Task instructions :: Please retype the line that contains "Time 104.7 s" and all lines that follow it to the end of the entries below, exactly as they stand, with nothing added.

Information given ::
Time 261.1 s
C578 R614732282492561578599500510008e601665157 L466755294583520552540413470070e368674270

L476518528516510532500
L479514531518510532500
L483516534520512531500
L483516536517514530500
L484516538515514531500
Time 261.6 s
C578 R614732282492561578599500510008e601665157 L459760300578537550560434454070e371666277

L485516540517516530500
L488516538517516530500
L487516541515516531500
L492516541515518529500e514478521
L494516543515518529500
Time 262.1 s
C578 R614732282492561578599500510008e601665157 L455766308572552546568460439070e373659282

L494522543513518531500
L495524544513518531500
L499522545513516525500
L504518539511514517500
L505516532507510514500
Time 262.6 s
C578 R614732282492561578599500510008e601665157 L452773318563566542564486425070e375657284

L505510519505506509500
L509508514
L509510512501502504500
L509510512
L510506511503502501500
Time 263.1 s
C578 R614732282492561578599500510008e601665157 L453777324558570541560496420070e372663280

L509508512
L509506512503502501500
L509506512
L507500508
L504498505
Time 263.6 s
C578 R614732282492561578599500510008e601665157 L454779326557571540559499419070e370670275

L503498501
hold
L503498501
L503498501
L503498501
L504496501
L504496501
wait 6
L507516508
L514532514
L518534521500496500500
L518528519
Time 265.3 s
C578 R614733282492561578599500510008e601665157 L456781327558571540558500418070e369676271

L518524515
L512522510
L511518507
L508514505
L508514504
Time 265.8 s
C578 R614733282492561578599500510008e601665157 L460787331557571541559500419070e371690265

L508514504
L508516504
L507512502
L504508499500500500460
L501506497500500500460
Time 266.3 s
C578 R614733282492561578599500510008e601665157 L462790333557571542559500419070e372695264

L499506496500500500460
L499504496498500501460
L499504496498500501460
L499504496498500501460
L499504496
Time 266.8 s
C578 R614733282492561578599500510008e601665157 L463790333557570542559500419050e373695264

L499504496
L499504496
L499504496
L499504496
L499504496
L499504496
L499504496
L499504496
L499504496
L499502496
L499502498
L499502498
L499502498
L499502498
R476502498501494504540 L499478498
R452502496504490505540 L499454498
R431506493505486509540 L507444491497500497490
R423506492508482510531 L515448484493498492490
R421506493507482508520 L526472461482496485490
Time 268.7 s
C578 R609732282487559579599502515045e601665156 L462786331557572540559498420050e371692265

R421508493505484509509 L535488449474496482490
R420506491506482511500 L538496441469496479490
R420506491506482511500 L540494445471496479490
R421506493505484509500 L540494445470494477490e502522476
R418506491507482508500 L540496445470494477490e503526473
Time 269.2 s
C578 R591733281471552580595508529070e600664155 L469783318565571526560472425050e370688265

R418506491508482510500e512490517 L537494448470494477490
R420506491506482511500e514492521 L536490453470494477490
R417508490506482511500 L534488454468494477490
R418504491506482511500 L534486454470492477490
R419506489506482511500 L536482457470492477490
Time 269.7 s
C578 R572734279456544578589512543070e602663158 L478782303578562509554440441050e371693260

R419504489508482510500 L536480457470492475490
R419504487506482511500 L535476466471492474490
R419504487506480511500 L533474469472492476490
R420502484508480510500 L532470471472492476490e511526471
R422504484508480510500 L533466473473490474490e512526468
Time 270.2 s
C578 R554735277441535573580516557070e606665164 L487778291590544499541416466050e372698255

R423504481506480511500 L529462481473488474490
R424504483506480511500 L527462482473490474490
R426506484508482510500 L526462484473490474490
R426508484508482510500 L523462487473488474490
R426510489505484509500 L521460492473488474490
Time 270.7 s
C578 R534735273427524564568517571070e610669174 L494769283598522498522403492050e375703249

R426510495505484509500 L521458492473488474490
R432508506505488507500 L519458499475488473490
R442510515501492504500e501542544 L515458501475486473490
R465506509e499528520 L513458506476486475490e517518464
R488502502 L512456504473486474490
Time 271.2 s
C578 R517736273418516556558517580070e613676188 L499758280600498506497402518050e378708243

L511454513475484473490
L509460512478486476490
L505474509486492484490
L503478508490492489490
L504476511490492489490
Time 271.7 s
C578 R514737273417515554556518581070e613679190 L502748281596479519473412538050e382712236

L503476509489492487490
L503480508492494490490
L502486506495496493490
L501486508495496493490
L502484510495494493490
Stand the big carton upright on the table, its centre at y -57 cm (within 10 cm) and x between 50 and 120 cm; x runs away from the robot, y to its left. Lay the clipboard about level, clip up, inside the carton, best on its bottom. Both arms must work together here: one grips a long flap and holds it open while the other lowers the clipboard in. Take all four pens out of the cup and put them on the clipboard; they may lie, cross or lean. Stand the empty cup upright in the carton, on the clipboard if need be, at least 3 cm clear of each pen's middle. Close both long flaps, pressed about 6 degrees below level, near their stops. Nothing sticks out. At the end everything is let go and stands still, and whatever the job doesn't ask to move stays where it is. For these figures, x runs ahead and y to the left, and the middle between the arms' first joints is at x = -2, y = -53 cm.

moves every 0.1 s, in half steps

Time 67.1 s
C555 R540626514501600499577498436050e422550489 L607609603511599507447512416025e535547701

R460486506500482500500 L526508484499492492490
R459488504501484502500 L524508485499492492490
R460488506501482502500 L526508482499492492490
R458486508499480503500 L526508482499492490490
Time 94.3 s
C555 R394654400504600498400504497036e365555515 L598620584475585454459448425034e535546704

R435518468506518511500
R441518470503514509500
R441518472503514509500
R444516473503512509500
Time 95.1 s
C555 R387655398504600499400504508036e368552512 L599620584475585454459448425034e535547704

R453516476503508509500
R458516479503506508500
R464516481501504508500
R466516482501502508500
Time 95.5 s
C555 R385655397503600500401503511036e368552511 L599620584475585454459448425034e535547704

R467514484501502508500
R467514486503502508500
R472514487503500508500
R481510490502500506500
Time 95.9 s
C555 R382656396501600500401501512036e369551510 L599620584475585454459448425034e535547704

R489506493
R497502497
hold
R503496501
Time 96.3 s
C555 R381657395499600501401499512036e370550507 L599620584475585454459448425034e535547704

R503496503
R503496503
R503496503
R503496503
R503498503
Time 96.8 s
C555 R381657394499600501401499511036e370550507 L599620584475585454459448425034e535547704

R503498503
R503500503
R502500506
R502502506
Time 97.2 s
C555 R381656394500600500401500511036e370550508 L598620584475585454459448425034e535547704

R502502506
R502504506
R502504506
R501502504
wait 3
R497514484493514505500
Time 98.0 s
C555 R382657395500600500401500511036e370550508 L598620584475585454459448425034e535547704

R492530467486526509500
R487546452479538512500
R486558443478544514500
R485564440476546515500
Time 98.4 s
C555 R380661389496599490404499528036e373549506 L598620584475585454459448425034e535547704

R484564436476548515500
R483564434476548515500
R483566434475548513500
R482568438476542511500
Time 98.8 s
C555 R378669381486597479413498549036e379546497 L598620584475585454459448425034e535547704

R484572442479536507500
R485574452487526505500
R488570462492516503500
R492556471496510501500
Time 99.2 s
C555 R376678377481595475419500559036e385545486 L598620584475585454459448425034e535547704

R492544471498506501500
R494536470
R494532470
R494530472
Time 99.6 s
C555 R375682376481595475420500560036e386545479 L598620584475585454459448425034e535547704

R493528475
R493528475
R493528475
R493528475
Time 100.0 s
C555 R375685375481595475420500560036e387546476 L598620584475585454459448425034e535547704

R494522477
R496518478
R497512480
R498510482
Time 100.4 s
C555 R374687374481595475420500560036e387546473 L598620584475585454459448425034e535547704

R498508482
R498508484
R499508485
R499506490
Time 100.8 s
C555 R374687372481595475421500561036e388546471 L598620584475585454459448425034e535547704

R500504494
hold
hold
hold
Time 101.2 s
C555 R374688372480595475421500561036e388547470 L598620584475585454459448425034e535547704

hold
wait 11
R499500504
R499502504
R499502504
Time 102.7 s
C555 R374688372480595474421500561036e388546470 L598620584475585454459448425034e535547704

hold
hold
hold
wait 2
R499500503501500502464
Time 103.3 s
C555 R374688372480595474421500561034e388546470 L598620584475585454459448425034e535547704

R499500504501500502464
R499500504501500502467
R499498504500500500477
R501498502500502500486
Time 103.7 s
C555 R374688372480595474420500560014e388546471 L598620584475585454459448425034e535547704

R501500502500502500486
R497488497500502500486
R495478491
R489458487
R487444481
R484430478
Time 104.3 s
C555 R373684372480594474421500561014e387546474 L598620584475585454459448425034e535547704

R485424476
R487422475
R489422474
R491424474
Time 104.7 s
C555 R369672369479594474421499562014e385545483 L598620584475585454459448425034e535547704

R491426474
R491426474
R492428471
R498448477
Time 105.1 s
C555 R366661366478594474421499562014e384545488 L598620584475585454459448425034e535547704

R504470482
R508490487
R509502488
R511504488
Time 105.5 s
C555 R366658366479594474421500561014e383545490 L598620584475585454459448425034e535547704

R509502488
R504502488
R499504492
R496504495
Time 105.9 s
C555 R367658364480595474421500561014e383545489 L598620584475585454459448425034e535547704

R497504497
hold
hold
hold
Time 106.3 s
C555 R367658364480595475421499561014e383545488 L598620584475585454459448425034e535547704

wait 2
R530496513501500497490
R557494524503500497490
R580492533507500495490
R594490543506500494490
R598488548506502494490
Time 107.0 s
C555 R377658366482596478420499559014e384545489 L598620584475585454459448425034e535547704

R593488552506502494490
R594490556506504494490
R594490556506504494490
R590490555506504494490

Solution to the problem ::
Time 104.7 s
C555 R369672369479594474421499562014e385545483 L598620584475585454459448425034e535547704

R491426474
R491426474
R492428471
R498448477
Time 105.1 s
C555 R366661366478594474421499562014e384545488 L598620584475585454459448425034e535547704

R504470482
R508490487
R509502488
R511504488
Time 105.5 s
C555 R366658366479594474421500561014e383545490 L598620584475585454459448425034e535547704

R509502488
R504502488
R499504492
R496504495
Time 105.9 s
C555 R367658364480595474421500561014e383545489 L598620584475585454459448425034e535547704

R497504497
hold
hold
hold
Time 106.3 s
C555 R367658364480595475421499561014e383545488 L598620584475585454459448425034e535547704

wait 2
R530496513501500497490
R557494524503500497490
R580492533507500495490
R594490543506500494490
R598488548506502494490
Time 107.0 s
C555 R377658366482596478420499559014e384545489 L598620584475585454459448425034e535547704

R593488552506502494490
R594490556506504494490
R594490556506504494490
R590490555506504494490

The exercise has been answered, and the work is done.